Difficile d’imaginer aujourd’hui, dans nos sociétés de consommation, des magasins vides et de longues files pour obtenir des produits de première nécessité – pourtant garantis par le programme économique de l’Etat, à tel point qu’il les inscrit dans les cartes de rationnement. Pour nos sociétés occidentales cela relève des récits de guerre que nous écoutions de nos grand-parents. Pour d’autres pays, par contre, c’est du passé proche. Avec un humour certain, en Roumanie la propagande du régime avait même nommé la période la plus sombre l’Âge d’Or…

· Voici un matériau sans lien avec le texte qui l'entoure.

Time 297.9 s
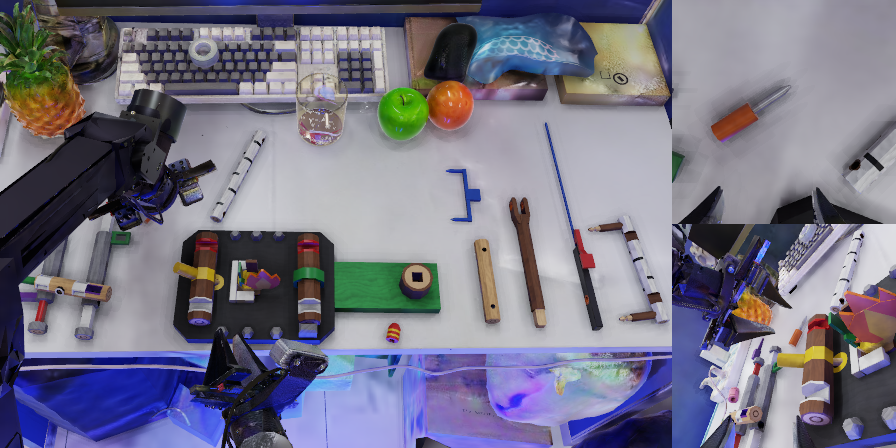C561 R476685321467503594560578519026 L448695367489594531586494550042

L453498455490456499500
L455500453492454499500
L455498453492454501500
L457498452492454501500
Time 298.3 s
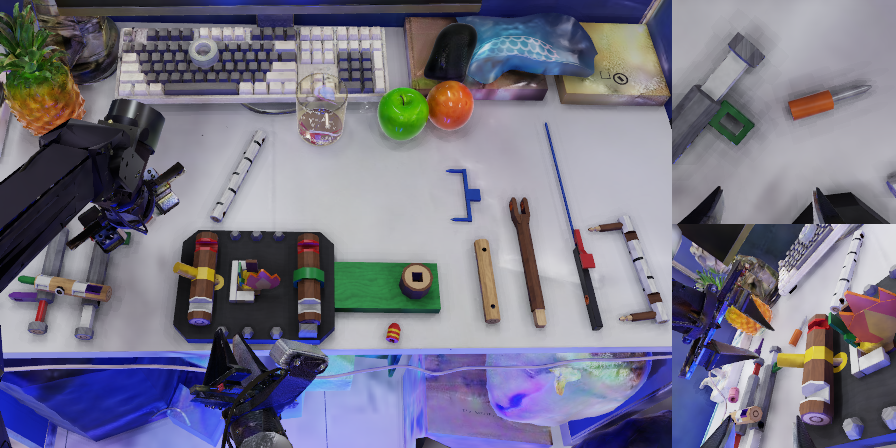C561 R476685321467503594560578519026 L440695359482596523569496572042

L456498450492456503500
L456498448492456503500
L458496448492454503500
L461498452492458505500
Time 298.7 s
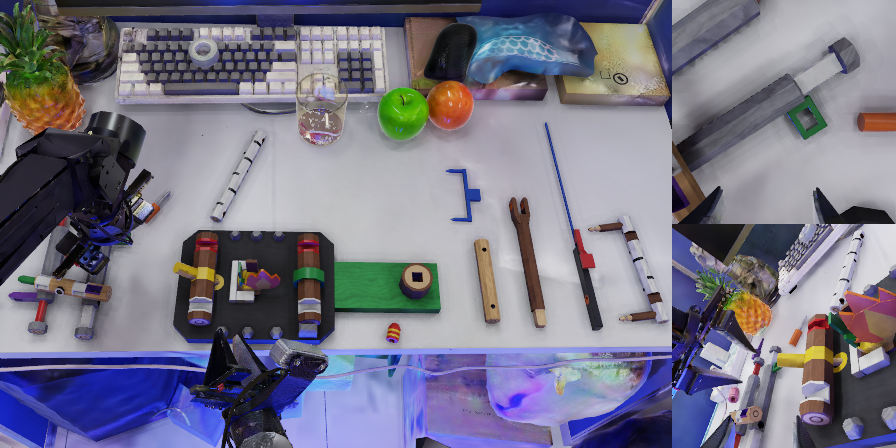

Quelle différence la révolution a-t-elle apportée aux boucheries ? Avant la révolution, la boucherie avait une enseigne, sur l’enseigne était écrit le nom du propriétaire, Vassili Ivanovitch, et à l’intérieur, il y avait de la viande. Depuis la révolution, la boucherie n’a plus d’enseigne, sur la vitrine il y a écrit «Viande», et à l’intérieur il y a Vassili Ivanovitch.

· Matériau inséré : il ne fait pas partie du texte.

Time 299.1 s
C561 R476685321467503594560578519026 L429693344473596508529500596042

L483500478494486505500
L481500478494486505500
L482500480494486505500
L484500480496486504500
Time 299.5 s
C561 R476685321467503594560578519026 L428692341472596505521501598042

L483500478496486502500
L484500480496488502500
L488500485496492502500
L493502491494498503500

Le manque d’approvisionnement était l’un des thèmes préférés de la satyre communiste et l’objet de blagues nombreuses qui circulaient sous le manteau en bravant la censure.
D’après Hans et Barbara Otzen, auteurs de plusieurs livres sur la cuisine de l’Allemagne de l’Est la pénurie, qui était le résultat des politiques de production et d’importation décidées par le gouvernement, était intentionnelle et visait à mieux contrôler la population qui n’avait d’autre choix que de manger le plus possible à la cantine de l’usine ou de l’école, où les oreilles de l’Etat étaient nombreuses et attentives.

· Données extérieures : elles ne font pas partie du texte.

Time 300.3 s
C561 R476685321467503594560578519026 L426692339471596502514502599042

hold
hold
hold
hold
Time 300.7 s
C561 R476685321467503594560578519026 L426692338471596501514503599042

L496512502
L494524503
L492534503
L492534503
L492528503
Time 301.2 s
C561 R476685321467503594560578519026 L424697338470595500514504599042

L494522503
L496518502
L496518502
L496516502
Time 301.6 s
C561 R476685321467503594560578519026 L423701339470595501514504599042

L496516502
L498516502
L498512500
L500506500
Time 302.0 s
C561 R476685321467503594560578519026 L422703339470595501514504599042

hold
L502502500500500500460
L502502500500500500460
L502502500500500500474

Dans tous les pays du bloc communiste la chasse aux aliments était le sport le plus pratiqué. Bien que le régime eut prévu des cartes de rationnement qui donnaient le droit à une certaine quantité de farine, oeufs, viande et autres par mois et par personne, il était souvent difficile de s’adjuger la marchandise, qui restait très théorique. Heureux étaient ceux qui avaient de la famille ou des amis à la campagne qui pouvaient leur fournir des produits qu’ils pouvaient non seulement consommer, mais aussi échanger contre d’autres impossibles à trouver.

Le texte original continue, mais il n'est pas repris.